柳風持續運轉佛力,臂鎧手爪、連帶護臂上“哢嚓”聲連響,瞬間彈出一片片刃片。
本就形象猙獰的臂鎧,一下子變得如邪祟的手臂般可怖。
掃了眼身側的石壁,柳風隨手一拳搗出。
“砰。”的一聲轟響。
石壁上出現四五條裂痕,與他施展金剛十七式拳法的威力相差無比,甚至更勝少許,而這僅僅是他隨手一拳。
他又撿起一塊拳頭大的石塊,五指發力,石塊登時在他掌中崩裂成細碎石子。
“不錯。”柳風坦言道。
“自是不錯,雖是我備用的舊貨,可好歹也是甲兵。”青袍中年男子扯扯嘴。
“小兄弟,我們這筆買賣可否作數?”
“陸槐脫胎之時,我會於穀外半裡的樹乾上做出標記,成與不成與我無關。”柳風沉聲道。
“有小兄弟這句話足夠了,成敗在我等,自是與小兄弟無關。”
“此丹名為黑虎丹,以黑虎精的精血煉製,權當方才對小兄弟出手的賠禮,告辭。”青袍男子彈出一枚丹藥。

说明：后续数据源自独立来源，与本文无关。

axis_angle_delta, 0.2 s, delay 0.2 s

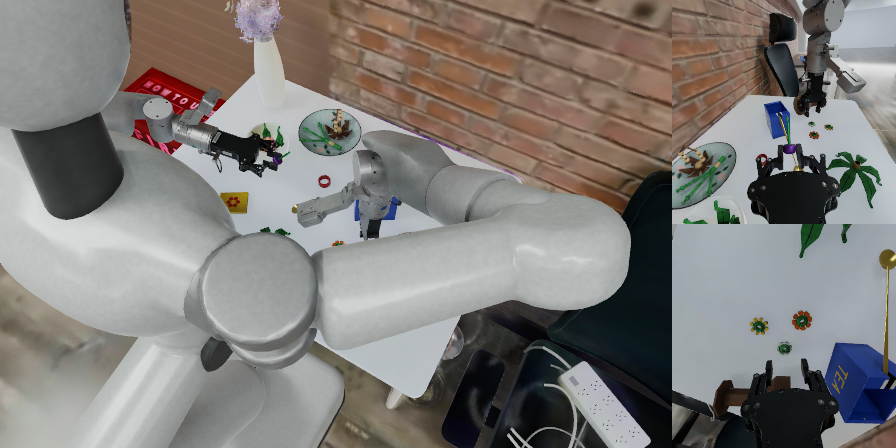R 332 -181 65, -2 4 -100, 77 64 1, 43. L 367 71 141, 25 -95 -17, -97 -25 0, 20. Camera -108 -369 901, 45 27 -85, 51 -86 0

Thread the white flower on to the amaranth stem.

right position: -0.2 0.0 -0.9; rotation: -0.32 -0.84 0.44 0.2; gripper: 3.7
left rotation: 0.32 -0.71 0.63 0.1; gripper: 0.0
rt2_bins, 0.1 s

柳風接住丹藥時,就見青袍男子鼓蕩起一陣真氣騰躍而去,手腳並用地在岩壁上飛快攀行,幾個眨眼不見了蹤影。
“哢嚓、哢嚓……”柳風收起佛力,甲兵臂鎧恢複為腰帶,被他貼身綁到了腰間。
他望了眼青袍男子離開的方位,神色數變。
柳風此前不是沒想過借刀殺人,隻是他有一個顧慮。
他從蠱童到蠱師,除了異蠱“食火”外,蟲卵和蟲藥,包括異蠱“衍瞳”之卵,儘皆來自蟲穀。
若說陸槐未在上麵加些手段,他自是不信。
他顧慮的是陸槐在身死之時,引用他們身上的禁製,帶上蟲穀所有蠱童和蠱師一起上路。
當然,倘若有人在陸槐來不及引動禁製之前叫其斃命,那便是柳風等人的活路。
如此推測下來,他與這些武夫合作,賣消息給他們,也是抱了一定的風險的。
“若能擺脫蟲穀,冒些風險又何妨。”
柳風正要轉身走進石室,山腰下傳來了動靜。
他兩步來到洞口,見一前一後兩道身影趕向自己這邊,其中一人是一蠱仆,另一人卻是周婉。
這兩人的麵色皆有些古怪,他們到來時,正好瞧見一黑影掠出柳風的石洞。
周婉瞅見柳風站在洞口,她咧著小嘴意味深長地笑道:“柳師弟,我方才見一歹人從你的石洞外離開。”
此時,那蠱仆眼神閃爍,不敢看柳風。
“四師兄,小姐命我來喚師兄,話帶到了,小人先行退下……”
他嘴裡的話還不待說完,立在他身後的周婉小手探出,抓住其衣角往下狠狠一扯。
隻聽到半空中一聲慘嚎,一個大活人直接跌下峭壁。
柳風再看去時,那名蠱仆癱在山腳下的岩石上,已是死不瞑目。